On 12/2/20 11:23 AM, Cristian Marussi wrote:
 > On Wed, Dec 02, 2020 at 10:05:05AM +0200, Nikolai Kondrashov via groups.io wrote:
 >> On 11/5/20 8:46 PM, Cristian Marussi wrote:
 >>> after past month few experiments on ARM KCIDB submissions against your
 >>> KCIDB staging instance , I was dragged a bit away from this by other stuff
 >>> before effectively deploying some real automation on our side to push our
 >>> daily results to KCIDB...now I'm back at it and I'll keep on testing
 >>> some automation on our side for a bit against your KCIDB staging instance
 >>> before asking you to move to production eventually.
 >>
 >> I see your data has been steadily trickling into our playground database and
 >> it looks quite good. Would you like to move to the production instance?
 >>
 >> I can review your data for you, we can fix the remaining issues if we find
 >> them, and I can give you the permissions to push to production. Then you will
 >> only need to change the topic you push to from "playground_kernelci_new" to
 >> "kernelci_new".
 >
 > In fact I left one staging instance on our side to push data on your
 > staging instance to verify remaining issues on our side *and there are a
 > couple of minor ones I spotted that I'd like to fix indeed);

Sure, it's up to you when you decide to switch. However, if you'd like, list
your issues here, and I would be able to tell you if those are important from
KCIDB POV.

Looking at your data, I can only find one serious issue: the test run ("test")
IDs are not unique. E.g. there are 1460 objects with ID "arm:LTP:11" which
use 643 distinct build_id's among them.

The test run IDs should correspond to a single execution of a test. Otherwise
we won't be able to tell them apart. You can send multiple reports containing
test runs ("tests") with the same ID, but that would still mean the same
execution, only repeating the same data, or adding more.

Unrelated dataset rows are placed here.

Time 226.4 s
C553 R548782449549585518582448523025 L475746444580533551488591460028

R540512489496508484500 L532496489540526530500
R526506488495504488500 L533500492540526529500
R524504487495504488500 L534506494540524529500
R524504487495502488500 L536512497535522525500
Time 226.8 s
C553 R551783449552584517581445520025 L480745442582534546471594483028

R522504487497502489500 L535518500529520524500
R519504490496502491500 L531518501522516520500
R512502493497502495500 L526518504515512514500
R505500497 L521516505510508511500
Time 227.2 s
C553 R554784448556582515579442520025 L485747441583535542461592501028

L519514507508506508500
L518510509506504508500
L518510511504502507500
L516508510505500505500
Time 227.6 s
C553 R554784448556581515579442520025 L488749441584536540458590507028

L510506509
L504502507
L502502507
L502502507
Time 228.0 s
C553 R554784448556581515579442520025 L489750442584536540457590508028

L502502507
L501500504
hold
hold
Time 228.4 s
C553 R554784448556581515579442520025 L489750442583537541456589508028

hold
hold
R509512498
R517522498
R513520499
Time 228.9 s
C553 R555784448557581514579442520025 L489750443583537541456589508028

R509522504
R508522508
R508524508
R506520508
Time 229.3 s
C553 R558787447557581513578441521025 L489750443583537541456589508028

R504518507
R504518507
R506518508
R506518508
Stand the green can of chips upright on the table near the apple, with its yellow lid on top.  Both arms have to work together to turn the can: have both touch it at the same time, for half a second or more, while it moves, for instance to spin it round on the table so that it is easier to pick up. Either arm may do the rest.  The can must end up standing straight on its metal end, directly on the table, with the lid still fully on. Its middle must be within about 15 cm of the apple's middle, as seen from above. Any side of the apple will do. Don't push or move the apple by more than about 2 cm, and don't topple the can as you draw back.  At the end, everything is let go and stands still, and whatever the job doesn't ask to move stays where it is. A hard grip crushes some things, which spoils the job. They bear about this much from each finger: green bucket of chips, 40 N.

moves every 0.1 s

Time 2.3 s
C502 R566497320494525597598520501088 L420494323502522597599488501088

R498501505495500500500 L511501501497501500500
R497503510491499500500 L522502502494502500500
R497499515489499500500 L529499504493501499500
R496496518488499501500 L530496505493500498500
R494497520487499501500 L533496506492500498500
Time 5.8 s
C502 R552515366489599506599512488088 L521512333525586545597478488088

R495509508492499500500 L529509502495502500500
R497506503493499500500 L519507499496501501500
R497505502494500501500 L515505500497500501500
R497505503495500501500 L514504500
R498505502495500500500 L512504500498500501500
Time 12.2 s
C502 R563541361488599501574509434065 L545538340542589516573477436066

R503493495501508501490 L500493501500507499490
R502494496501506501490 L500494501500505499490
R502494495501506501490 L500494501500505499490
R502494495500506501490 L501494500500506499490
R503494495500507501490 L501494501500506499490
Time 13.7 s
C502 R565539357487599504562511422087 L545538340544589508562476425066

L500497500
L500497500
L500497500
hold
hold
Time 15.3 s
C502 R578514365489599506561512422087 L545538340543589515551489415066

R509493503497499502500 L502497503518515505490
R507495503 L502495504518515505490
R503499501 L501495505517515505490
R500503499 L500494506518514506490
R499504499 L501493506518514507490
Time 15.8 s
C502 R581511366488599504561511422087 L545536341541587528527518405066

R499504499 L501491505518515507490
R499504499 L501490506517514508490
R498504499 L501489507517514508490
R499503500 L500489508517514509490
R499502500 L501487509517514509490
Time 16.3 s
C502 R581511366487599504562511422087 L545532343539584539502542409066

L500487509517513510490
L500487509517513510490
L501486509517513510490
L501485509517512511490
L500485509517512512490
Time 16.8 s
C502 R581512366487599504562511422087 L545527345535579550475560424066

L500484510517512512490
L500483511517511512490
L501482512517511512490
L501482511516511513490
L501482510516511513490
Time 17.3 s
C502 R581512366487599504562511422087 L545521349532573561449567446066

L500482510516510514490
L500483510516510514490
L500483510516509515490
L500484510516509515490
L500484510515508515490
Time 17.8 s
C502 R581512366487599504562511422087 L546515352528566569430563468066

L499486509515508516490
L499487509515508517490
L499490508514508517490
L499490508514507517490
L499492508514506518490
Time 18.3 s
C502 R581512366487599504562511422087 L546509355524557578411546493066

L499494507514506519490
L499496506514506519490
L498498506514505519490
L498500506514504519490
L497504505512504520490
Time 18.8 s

A little more explanation:
https://github.com/kernelci/kcidb/blob/master/SUBMISSION_HOWTO.md#submitting-objects-multiple-times

 From POV of KCIDB, what you're sending now is overwriting the same test runs
over and over, and we can't really tell which one of those objects is the
final version.

Aside from that, you might want to add `"valid": true` to your "revision"
objects to indicate they're alright. You never seem to send patched revisions,
so it should always be true for you. Then instead of the blank "Status" field:

     https://staging.kernelci.org:3000/d/revision/revision?orgId=1&var-dataset=playground_kernelci04&var-id=f0d5c8f71bbb1aa1e98cb1a89adb9d57c04ede3d

you would get a nice green check mark, like this:

     https://staging.kernelci.org:3000/d/revision/revision?orgId=1&var-dataset=kernelci04&var-id=8af5fe40bd59d8aa26dd76d9971435177aacbfce

Finally, at this stage we really need a breadth of data coming from
different CI system, rather than its depth or precision, so we can understand
the problem at hand better and faster. It would do us no good to concentrate
on just a few, and solidify the design around them. That would make it more
difficult for others to join.

You can refine and add more data afterwards.

 > moreover I saw a little while a go that you're going to switch to schema v4
 > with some minor changes in revisions and commit_hashes so I wanted to
 > conform to that once it's published (even though you're back compatible with
 > v3 AFAIU)....

I would rather you didn't wait for that, as I'm neck deep in research for the
next release right now, and it doesn't seem like it's gonna come out soon.
I'm concentrating on getting our result notifications in a good shape so we
can reach actual kernel developers ASAP.

We can work on upgrading your setup later, when it comes out. And there are
going to be other changes, anyway. So, I'd rather we released early and
iterated.

 > ... then I've got dragged away again from this past week :D
 >
 > In fact my next steps (possibly next week) would have been (beside my fixes)
 > to ask you how to proceed further to production KCIDB.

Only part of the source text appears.